Monday, August 24, 2009

Promessas



- É claro que eu também quero! Há anos que falamos sobre isso e tu sabes muito bem como eu ficaria feliz e além disso não estou propriamente a ficar mais nova e, concordo, sim, quanto mais depressa engravidar, melhor. Mas tu tens bem a certeza do que me estás a dizer? – perguntou ela surpreendida, afastando bruscamente a sua cara da dele.
- Claro que tenho. Absoluta! Chica, não me digas que não ouviste falar disso, na comunicação e na explicação do simpático porta-voz? Na ausência de resposta, rematou: deu em tudo o que é noticiário, foi uma jogada inteligentíssima, de mestre, os outros partidos ainda estão em estado de choque. Com esta medida surpresa, a próxima eleição está no papo!

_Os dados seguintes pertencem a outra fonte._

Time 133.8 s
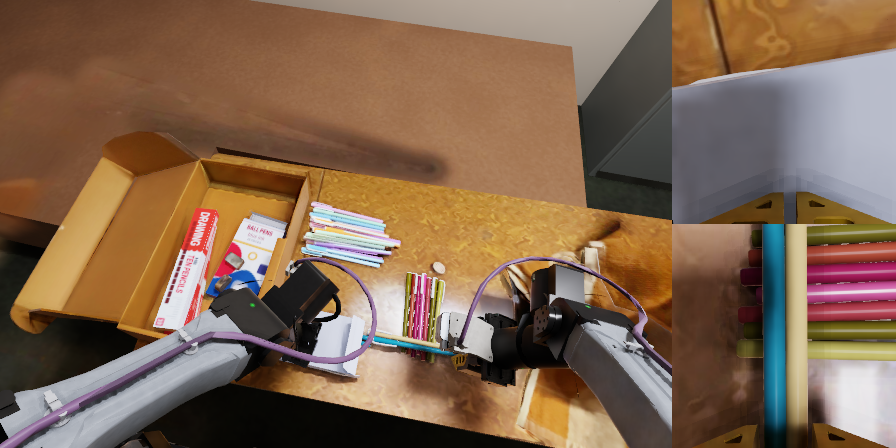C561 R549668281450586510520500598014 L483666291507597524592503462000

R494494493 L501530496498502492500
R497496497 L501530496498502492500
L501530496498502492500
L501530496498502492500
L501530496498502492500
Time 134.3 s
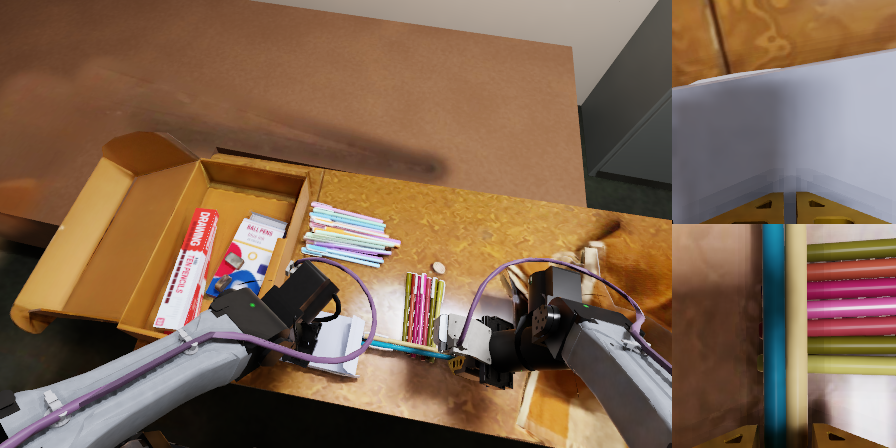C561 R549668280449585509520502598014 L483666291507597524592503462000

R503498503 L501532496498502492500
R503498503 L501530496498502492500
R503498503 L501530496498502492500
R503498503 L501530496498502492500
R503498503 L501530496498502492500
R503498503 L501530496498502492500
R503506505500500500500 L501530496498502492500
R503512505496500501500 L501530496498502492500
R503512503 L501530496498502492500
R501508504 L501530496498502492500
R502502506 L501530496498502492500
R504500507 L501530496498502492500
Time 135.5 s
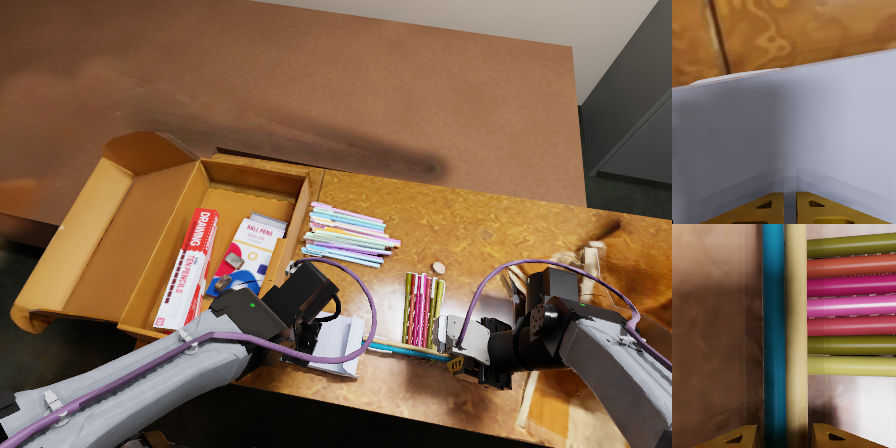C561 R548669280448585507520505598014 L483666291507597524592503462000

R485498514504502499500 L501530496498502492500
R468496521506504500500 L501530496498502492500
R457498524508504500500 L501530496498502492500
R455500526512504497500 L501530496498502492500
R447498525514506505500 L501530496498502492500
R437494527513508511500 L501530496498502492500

- Hum…e já fizeste bem as contas, vocês já fizeram bem as contas? – disse ela, voltando-se ligeiramente na cama e esticando o braço esquerdo em direcção ao interruptor do pequeno candeeiro cujo abajur vermelho escondia a lâmpada de energia verde renovável. Aos poucos, a escuridão em que o quarto estava mergulhado deu lugar a uma crescente luminosidade. Tens mesmo a certeza de que alguém fez bem as contas? Tens a noção da fama dessa malta, com anúncios e mais anúncios e mais anúncios…?

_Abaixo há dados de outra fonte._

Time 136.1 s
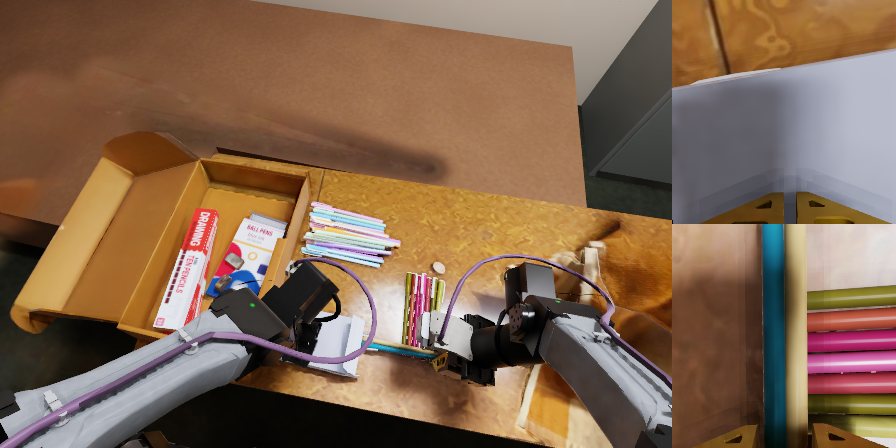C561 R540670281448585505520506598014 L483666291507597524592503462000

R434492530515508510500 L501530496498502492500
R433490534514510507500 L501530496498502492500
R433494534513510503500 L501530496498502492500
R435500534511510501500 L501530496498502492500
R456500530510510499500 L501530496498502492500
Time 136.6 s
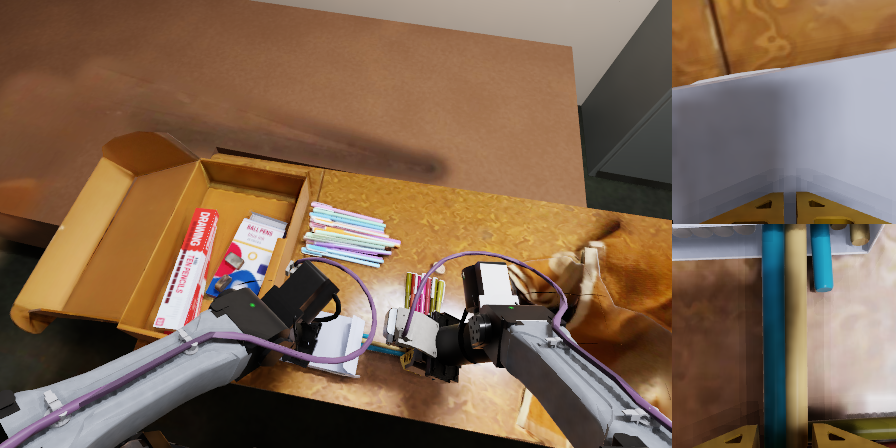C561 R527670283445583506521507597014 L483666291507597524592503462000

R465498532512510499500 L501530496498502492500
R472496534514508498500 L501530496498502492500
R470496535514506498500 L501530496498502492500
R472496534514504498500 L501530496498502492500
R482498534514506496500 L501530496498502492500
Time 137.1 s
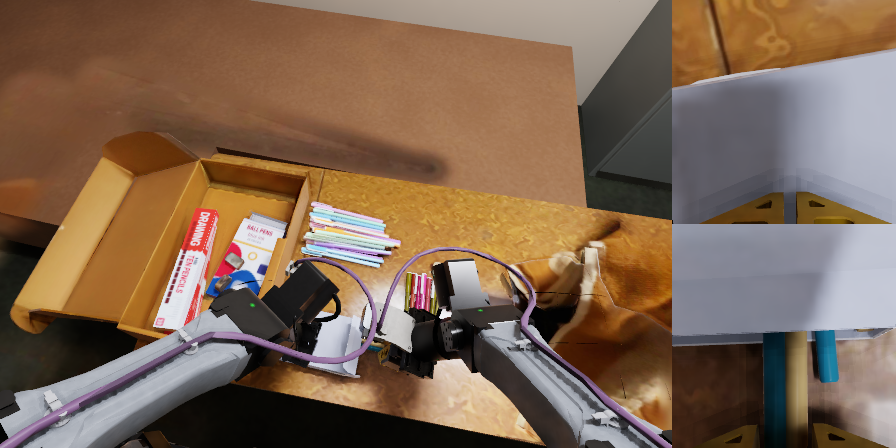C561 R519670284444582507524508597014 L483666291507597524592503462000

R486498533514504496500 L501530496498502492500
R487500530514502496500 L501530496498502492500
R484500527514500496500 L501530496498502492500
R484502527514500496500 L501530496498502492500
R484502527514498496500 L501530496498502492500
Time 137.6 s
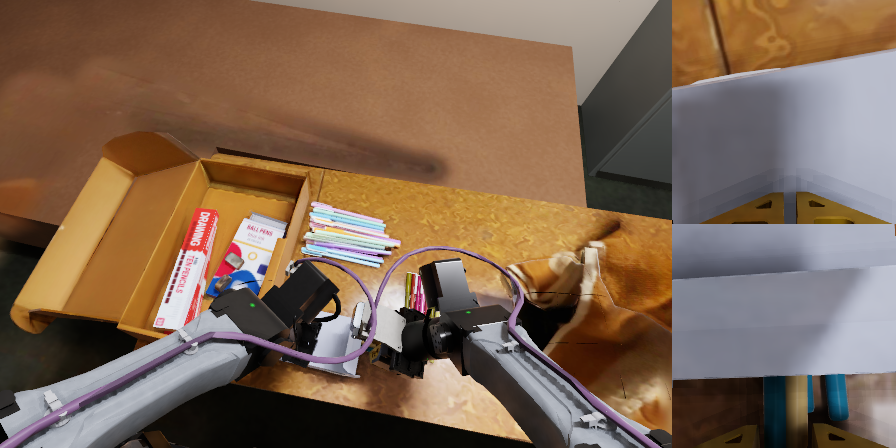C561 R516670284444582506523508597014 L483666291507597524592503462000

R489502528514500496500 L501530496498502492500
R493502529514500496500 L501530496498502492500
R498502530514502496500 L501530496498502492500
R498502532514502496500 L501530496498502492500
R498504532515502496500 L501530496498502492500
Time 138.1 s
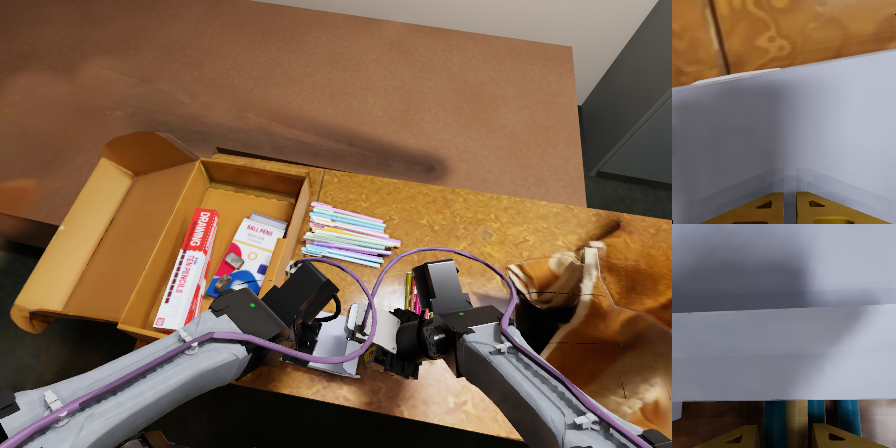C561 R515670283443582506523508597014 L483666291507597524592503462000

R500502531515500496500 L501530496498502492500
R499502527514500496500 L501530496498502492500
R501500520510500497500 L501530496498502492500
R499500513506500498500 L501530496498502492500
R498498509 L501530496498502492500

António levantou-se bruscamente e, sem responder, vestiu os calções do pijama, calçou os chinelos, pegou no copo com água que todos os dias levava para a sua mesinha de cabeceira e aonde sonhava, um dia, poder afogar a sua prometida dentadura postiça, bebeu um gole e saiu do quarto sem fechar a porta.
Quando voltou, pouco depois, trazia a máquina de calcular e duas bolachas; sentou-se na borda da cama e finalmente disse:
- Queres uma? A Maria estendeu a mão, sorriu agradecida e ele continuou: és mesmo do contra e desconfiada! Só porque são meus amigos tu hás-de estar sempre a embirrar com eles! Ora bem, supondo que o banco nos dá uma média de 3% de juros por ano, já vais ver a pipa de massa que ele terá quando fizer os dezoito anos.
A Maria sentou-se na cama para sacudir algumas migalhas da bolacha que se tinham espalhado pela almofada e pelo seu corpo nu e ficou à espera enquanto o marido, de costas voltadas para ela e a cabeça tombada sobre a máquina, prosseguia com os cálculos. O tempo passou – a Maria engomou uma dúzia de camisas e fez um apetitoso salame de chocolate – até que ele disse:
- Dá quase trezentos!
- Trezentos? Trezentos quê, perguntou a Maria, trezentos só de juros?
- Não – respondeu baixinho o António – trezentos tudo junto, os duzentos euros que o Sócrates dá pelo nascimento dum filho e mais os juros que ganhamos pelos dezoito anos que o dinheiro tem que ficar depositado, sem que a gente lhe possa mexer.
- Tanto? – ironizou ela. Ajoelhou-se, pôs-lhe as mãos nos ombros e, espreitando por cima da cabeça do António, ficou a olhar para os números no ecrã da máquina de calcular. Uma fortuna dessas daqui a dezoito anos? Tens a certeza que não te enganaste? António, envergonhado, atirou com a máquina de calcular para cima da cadeira aonde estavam as calças de ganga e a camisa de linho branca que vestira durante o dia, descalçou os chinelos, despiu os calções do pijama e deitou-se na cama, também ele nu, virado para a mulher, o cotovelo esquerdo espetado no colchão e a mão esquerda a apoiar a cabeça:
- Tenho e não, não me enganei! – balbuciou amuado.
A Maria, deitou-se de barriga para cima e, pensativa, pôs-se a brincar com o piercing que tinha no umbigo. Então perguntou:
- O que é que preferes: enfiar o preservativo ou tomar um duche de água gelada?